Desde que se instituyó el 24 de marzo como Día Nacional de la Memoria por la Verdad y la Justicia en conmemoración de quienes resultaron víctimas del proceso iniciado en 1976, una obligada reflexión salta, o bien debería saltar, a nuestro presente.
Existen dos modos de recordar la Gran Tragedia Nacional, una de las formas es simplemente rememorar, es decir traer a nuestra realidad diaria dicha experiencia sólo como un dato histórico, carente de contenido y sentido, condenándola así a transitar un paulatino enfriamiento hasta llegar a la indiferencia total, sin aprender nada de ella; la otra es de modo ejemplar, meditando sobre lo ocurrido, haciendo una pausa dentro del mar de urgencias cotidianas y de informaciones que saturan y hasta desorientan al quitarle entidad y crueldad al período, como también a sus efectos. Por ello, esta fecha debería ser una invitación a encontrar individual y colectivamente el verdadero aprendizaje de la atroz experiencia vivida.
El sistema de memoria suele estar subordinado a las intenciones o decisiones de los actores sociales, a tal punto que algunos sostienen que la historia no es un conjunto de recuerdos compartidos, sino más bien un conjunto pactado de olvidos colectivos, por lo que este juego de palabras no hace otra cosa más que estimular la reflexión: ¿por qué y qué debemos recordar?, ¿con qué espíritu debemos recordar?, ¿el “olvido” es una instancia necesaria y reparadora de la mente y el alma?, ¿olvido e impunidad son conceptos que se potencian?, ¿la justicia tardía redime tanto dolor acumulado?, ¿con qué herramientas evitaremos que no vuelva ocurrir otro drama similar? Antes de ensayar alguna respuesta, debemos efectuar algunas consideraciones del fenómeno memoria, como capacidad para almacenar y recuperar información. En primer término, diremos que existe acuerdo entre los científicos que tratan de desentrañar los laberintos de la mente humana en que ella puede clasificarse, según su alcance en el tiempo, en: corto, mediano y largo plazo, por lo que todo cuanto ocurre en nuestra vida pasa por un tamiz, según la importancia de la experiencia, desechándose casi inmediatamente acontecimientos habituales –memoria a corto plazo (ej.: la cantidad de medialunas que había en el desayuno)–, para atrapar otros datos más útiles a mediano plazo (ej.: recordar el kilometraje necesario para un nuevo servicio mecánico), quedando anclados en forma estable y definitiva en la memoria a largo plazo aquellos datos, hechos y circunstancias vitales para nuestra existencia y autopreservación, independientemente de si los mismos han sido de goce o de dolor. La memoria puede operar en forma implícita –sensaciones, capacidades y habilidades– o en su forma explícita, que demanda de nuestra parte un esfuerzo consciente y deliberado para recordar hechos, personas, lugares o cosas; y es justamente con esta última con la que debemos proceder a rescatar la información y formular la reflexión común, para completarlos con los acontecimientos y las experiencias personales o colectivas de aquel período.

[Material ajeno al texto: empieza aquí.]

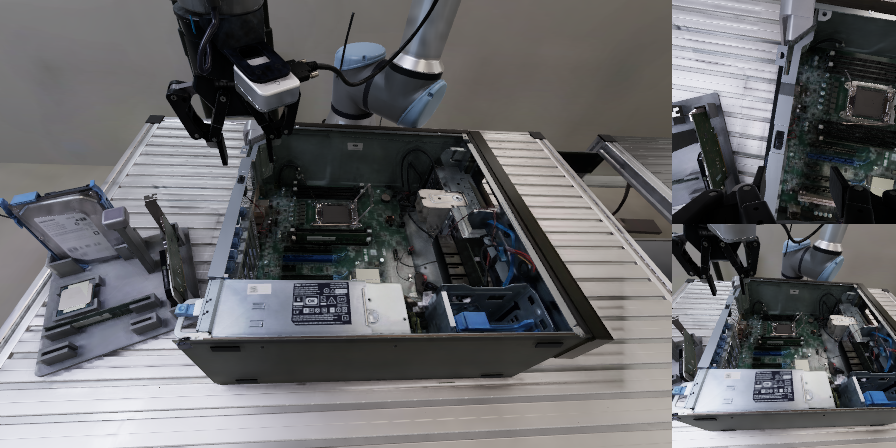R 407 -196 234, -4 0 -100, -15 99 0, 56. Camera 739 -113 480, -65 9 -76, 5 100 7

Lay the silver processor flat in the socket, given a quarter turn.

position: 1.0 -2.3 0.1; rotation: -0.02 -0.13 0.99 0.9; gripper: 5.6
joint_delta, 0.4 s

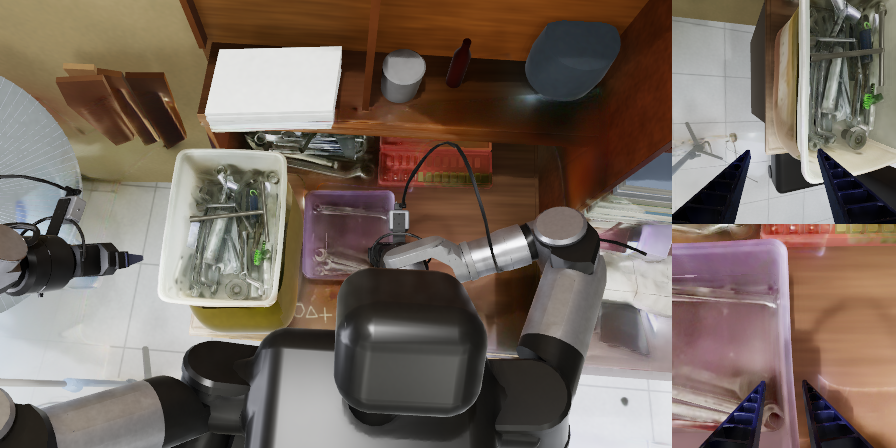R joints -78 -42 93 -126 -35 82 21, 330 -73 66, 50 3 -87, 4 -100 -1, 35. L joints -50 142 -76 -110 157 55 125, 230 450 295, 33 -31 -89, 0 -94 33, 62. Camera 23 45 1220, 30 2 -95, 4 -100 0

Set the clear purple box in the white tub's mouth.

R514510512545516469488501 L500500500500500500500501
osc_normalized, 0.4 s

En el actual contexto, resulta fácil caer entre los argumentos antagónicos sostenidos, tanto por las personas que nos proponen huir hacia el futuro, sin aprendizajes experimentales, sin huellas de glorias ni penas y con el único afán de fundar una neoexistencia libre de las miserias del pasado, como de aquellas otras que se empeñan en vivir exclusivamente en el pasado, condicionadas por la experiencia atormentante que las determina y las estructura en su vida presente; por ello, y más allá de estas dos maneras de asumir lo sucedido, estimo que el desafío es construir racionalmente el futuro que nos merecemos, ya que sería una pena que la memoria sólo funcionara hacia atrás sin aportar aprendizajes significativos al porvenir.
*Docente Universidad Nacional de Córdoba.